GI-MAP Comprehensive Stool Analysis

One of the most detailed and trusted gut tests available. If your gut has been the problem, this is where the answers are.

In addition to face to face appointments we are offer online consultations via phone or video using Telehealth

The GI-MAP is a DNA-based stool test that identifies exactly what is living in your gut — bacteria, parasites, fungi, and viruses — and how your digestive system is functioning. It is the most trusted DNA-based stool test available, and it goes well beyond what a standard GP stool test can show.

Beyond identifying gut pathogens and microbial imbalances, the GI-MAP measures a range of critical health markers that conventional testing rarely includes: inflammation, fat malabsorption, leaky gut (intestinal permeability), impaired detoxification pathways, gluten sensitivity, pancreatic insufficiency, and immune function within the gut itself. These are not just digestive findings — they are some of the most important underlying drivers of chronic illness across the whole body.

Many people assume the GI-MAP is only relevant for digestive complaints. If you’re unsure whether it applies to your situation, our Frequently Asked Questions covers common scenarios and questions. In practice it has far broader application — it is one of the most useful tests we use for chronic fatigue, mood disorders, skin conditions, hormonal imbalances, autoimmune disease, and weight issues, because the gut is the common thread running through all of them.
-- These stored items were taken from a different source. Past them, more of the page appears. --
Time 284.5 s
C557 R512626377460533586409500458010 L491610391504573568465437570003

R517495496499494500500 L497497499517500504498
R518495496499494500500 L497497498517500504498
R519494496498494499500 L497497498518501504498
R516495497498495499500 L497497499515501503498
You collect a stool sample at home and post it to a specialist laboratory. Once results are in, we dedicate 30 to 60 minutes of research to your case — including a direct consultation with the laboratory about your individual results — so that when you come in for your follow-up, a thoroughly researched, personalised treatment plan is already prepared and ready to discuss.
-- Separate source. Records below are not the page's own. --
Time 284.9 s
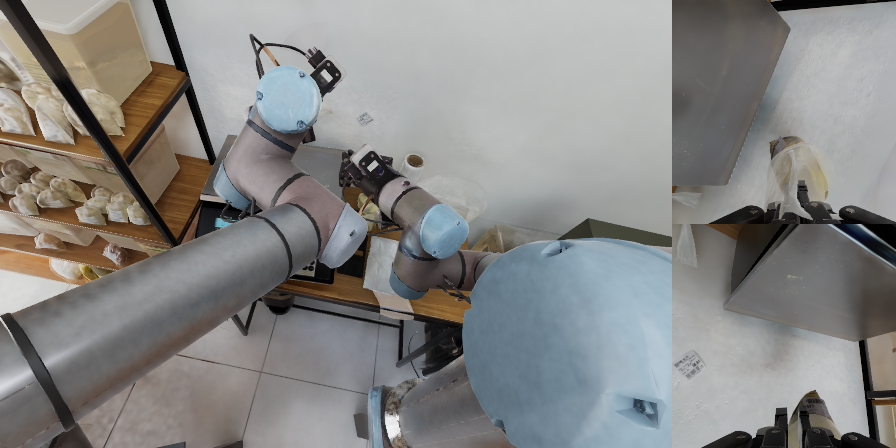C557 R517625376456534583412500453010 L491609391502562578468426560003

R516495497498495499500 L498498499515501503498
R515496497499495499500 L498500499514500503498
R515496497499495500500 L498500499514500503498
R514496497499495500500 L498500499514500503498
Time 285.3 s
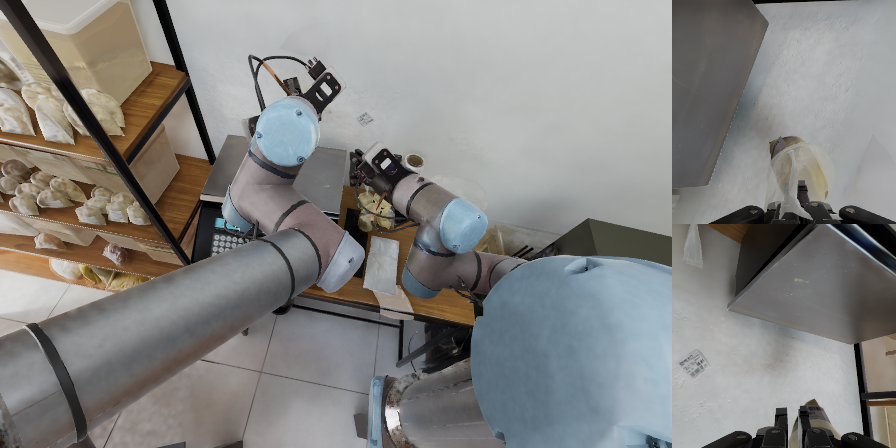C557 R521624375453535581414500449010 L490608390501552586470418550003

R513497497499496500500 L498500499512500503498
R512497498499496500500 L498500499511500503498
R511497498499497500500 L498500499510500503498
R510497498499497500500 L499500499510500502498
What it isDNA-based comprehensive stool analysis
LaboratoryDiagnostic Solutions — USA-based specialist lab
Sample typeYou collect at home — express reply-paid kit provided
TurnaroundApproximately 4 weeks from sample dispatch
ProcessWe dedicate 30–60 minutes of research to your case, including a direct consultation with the lab
Optional add-onStoolOMX panel (bile acids and short chain fatty acids) — we’ll recommend it if relevant to your case
Who orders itWe order it for you at MNHC — no GP referral needed
BookingCall (03) 9572 3211 to arrange

What Is the GI-MAP?

The GI-MAP (Gastrointestinal Microbial Assay Plus) is a comprehensive stool test developed by Diagnostic Solutions Laboratory. It uses DNA technology to identify exactly what is living in your gut — bacteria, parasites, fungi, and viruses — with a level of accuracy that standard stool tests simply cannot match.
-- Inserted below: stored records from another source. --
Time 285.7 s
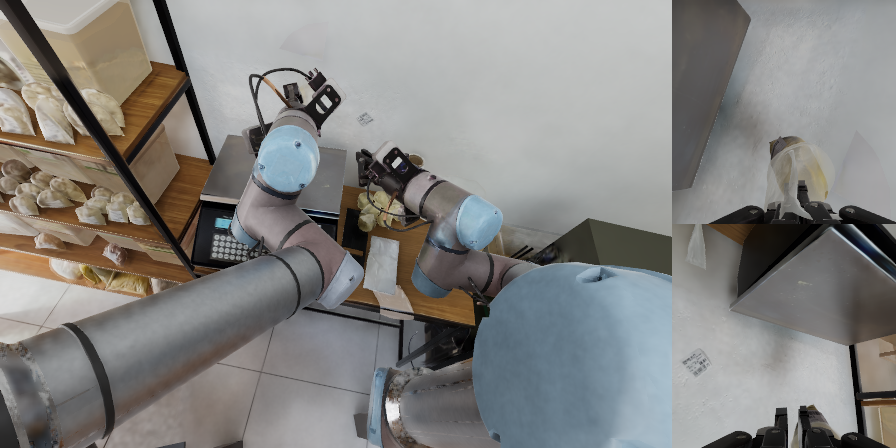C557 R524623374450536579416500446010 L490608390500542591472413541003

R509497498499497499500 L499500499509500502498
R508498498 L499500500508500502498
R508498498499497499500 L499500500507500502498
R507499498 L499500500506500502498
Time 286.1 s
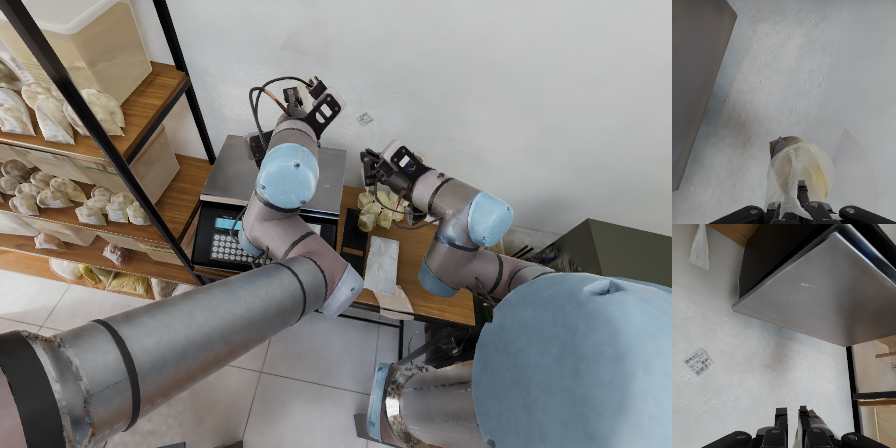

The difference comes down to how each test works. Standard stool tests ordered through a GP try to grow organisms from your sample in a laboratory culture — and many gut pathogens simply won’t grow that way. The GI-MAP detects the actual DNA of organisms directly from the sample, so it finds what is there whether or not it would survive the culture process. The result is a far more complete and reliable picture of what is actually going on in your gut.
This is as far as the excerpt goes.